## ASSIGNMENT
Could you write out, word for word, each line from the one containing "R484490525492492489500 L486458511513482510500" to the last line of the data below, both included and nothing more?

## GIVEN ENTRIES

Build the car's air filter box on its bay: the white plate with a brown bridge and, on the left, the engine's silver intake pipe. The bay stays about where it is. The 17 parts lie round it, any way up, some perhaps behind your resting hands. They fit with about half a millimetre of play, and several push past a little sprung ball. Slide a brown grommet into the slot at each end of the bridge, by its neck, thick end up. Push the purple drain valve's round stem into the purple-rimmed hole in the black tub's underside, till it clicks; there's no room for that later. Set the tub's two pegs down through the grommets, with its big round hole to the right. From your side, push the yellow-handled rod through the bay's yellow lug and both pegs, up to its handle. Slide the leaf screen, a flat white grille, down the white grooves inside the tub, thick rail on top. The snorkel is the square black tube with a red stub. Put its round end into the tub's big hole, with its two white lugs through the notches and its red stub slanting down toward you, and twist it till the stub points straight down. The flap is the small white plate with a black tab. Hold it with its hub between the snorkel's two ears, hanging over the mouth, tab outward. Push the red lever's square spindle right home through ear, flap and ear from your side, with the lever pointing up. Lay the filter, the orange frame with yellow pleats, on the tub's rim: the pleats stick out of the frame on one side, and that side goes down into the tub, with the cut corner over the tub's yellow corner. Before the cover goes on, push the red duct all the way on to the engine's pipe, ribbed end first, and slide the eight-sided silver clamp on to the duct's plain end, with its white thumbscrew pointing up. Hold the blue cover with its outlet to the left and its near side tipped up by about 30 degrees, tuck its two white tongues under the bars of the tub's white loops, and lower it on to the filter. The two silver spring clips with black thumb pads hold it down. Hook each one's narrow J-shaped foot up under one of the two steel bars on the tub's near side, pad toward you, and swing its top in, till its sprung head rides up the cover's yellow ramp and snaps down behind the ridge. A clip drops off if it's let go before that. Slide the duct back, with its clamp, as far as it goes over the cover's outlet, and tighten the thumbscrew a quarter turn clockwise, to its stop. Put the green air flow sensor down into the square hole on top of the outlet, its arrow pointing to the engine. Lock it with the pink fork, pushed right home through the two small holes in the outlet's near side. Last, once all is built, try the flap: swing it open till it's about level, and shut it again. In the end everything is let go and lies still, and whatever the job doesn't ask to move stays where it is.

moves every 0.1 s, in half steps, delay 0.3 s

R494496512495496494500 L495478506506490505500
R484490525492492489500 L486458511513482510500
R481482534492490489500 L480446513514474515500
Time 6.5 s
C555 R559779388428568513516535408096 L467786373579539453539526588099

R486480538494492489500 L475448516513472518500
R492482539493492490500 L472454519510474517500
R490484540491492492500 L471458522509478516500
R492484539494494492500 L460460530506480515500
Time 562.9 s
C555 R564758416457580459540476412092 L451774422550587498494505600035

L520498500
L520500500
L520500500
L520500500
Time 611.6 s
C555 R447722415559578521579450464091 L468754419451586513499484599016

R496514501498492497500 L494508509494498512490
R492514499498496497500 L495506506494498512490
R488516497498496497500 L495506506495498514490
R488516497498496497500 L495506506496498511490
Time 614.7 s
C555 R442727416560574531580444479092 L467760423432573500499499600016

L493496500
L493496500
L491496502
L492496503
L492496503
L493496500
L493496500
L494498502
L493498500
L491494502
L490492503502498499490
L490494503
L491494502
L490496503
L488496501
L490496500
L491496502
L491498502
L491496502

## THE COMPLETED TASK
R484490525492492489500 L486458511513482510500
R481482534492490489500 L480446513514474515500
Time 6.5 s
C555 R559779388428568513516535408096 L467786373579539453539526588099

R486480538494492489500 L475448516513472518500
R492482539493492490500 L472454519510474517500
R490484540491492492500 L471458522509478516500
R492484539494494492500 L460460530506480515500
Time 562.9 s
C555 R564758416457580459540476412092 L451774422550587498494505600035

L520498500
L520500500
L520500500
L520500500
Time 611.6 s
C555 R447722415559578521579450464091 L468754419451586513499484599016

R496514501498492497500 L494508509494498512490
R492514499498496497500 L495506506494498512490
R488516497498496497500 L495506506495498514490
R488516497498496497500 L495506506496498511490
Time 614.7 s
C555 R442727416560574531580444479092 L467760423432573500499499600016

L493496500
L493496500
L491496502
L492496503
L492496503
L493496500
L493496500
L494498502
L493498500
L491494502
L490492503502498499490
L490494503
L491494502
L490496503
L488496501
L490496500
L491496502
L491498502
L491496502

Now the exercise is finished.